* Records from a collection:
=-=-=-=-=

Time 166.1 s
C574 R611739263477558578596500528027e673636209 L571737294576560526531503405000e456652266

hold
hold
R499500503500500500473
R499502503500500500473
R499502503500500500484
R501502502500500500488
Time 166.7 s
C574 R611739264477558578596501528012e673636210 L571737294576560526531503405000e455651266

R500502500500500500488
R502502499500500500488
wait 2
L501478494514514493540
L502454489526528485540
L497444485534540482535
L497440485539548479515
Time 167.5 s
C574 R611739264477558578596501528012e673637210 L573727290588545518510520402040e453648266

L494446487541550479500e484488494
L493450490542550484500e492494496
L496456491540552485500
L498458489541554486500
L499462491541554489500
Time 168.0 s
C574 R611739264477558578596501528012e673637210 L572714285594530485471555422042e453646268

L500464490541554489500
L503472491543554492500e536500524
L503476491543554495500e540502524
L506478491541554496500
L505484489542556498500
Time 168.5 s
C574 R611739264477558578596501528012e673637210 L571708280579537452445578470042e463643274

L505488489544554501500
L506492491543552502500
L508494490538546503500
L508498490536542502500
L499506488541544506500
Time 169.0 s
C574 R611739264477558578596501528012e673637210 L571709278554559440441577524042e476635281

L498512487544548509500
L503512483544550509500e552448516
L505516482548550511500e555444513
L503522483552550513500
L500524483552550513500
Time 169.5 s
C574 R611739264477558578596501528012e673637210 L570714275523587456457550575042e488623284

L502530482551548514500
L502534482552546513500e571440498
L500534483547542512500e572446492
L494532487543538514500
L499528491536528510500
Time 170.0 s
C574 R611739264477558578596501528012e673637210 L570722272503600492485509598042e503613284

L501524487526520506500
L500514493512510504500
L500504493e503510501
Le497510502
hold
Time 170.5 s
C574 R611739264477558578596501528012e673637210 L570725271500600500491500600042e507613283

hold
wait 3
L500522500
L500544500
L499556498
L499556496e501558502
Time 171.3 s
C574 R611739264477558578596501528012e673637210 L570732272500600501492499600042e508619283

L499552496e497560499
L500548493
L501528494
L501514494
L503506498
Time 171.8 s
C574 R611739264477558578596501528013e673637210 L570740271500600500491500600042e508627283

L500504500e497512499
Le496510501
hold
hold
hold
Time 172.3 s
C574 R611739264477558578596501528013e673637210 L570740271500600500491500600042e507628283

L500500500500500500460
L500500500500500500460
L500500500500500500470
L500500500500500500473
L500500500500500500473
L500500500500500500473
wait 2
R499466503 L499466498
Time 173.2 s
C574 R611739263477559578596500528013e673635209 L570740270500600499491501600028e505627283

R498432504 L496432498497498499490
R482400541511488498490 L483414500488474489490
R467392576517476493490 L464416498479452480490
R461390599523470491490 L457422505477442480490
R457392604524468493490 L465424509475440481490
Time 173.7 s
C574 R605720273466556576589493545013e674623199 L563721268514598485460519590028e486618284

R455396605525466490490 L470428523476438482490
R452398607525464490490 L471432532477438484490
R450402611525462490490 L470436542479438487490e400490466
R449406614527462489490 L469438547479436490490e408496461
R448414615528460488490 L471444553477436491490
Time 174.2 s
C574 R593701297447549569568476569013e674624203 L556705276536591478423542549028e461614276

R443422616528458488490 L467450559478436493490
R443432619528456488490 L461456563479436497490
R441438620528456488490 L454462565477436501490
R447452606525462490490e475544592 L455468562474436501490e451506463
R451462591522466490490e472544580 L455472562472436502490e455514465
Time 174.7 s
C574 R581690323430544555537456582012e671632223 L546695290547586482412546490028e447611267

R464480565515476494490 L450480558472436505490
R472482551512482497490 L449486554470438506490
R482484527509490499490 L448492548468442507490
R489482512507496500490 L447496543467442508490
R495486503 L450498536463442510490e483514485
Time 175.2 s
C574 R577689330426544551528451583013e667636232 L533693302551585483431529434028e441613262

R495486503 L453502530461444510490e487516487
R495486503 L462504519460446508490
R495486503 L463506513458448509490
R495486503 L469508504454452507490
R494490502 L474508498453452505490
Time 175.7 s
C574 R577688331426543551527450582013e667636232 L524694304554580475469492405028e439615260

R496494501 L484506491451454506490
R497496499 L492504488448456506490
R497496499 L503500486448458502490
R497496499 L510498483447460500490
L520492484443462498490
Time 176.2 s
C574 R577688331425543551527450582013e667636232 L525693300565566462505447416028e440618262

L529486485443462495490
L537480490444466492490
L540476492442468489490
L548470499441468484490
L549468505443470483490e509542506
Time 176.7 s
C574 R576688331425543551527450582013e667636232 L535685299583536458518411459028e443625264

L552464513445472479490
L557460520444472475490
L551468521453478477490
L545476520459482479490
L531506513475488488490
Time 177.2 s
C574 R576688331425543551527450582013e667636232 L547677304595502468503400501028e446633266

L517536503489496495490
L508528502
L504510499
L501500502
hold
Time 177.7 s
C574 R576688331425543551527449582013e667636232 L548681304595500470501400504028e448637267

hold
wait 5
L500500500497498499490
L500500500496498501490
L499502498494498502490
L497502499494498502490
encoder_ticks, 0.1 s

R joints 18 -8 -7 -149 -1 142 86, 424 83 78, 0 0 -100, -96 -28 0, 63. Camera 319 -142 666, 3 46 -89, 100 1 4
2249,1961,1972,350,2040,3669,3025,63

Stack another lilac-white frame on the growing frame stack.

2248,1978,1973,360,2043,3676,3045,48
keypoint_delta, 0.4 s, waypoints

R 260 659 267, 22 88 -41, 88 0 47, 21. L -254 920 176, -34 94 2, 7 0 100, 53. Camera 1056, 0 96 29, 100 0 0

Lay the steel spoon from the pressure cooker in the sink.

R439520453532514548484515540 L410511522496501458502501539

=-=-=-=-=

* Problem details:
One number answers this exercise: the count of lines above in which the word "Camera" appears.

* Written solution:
2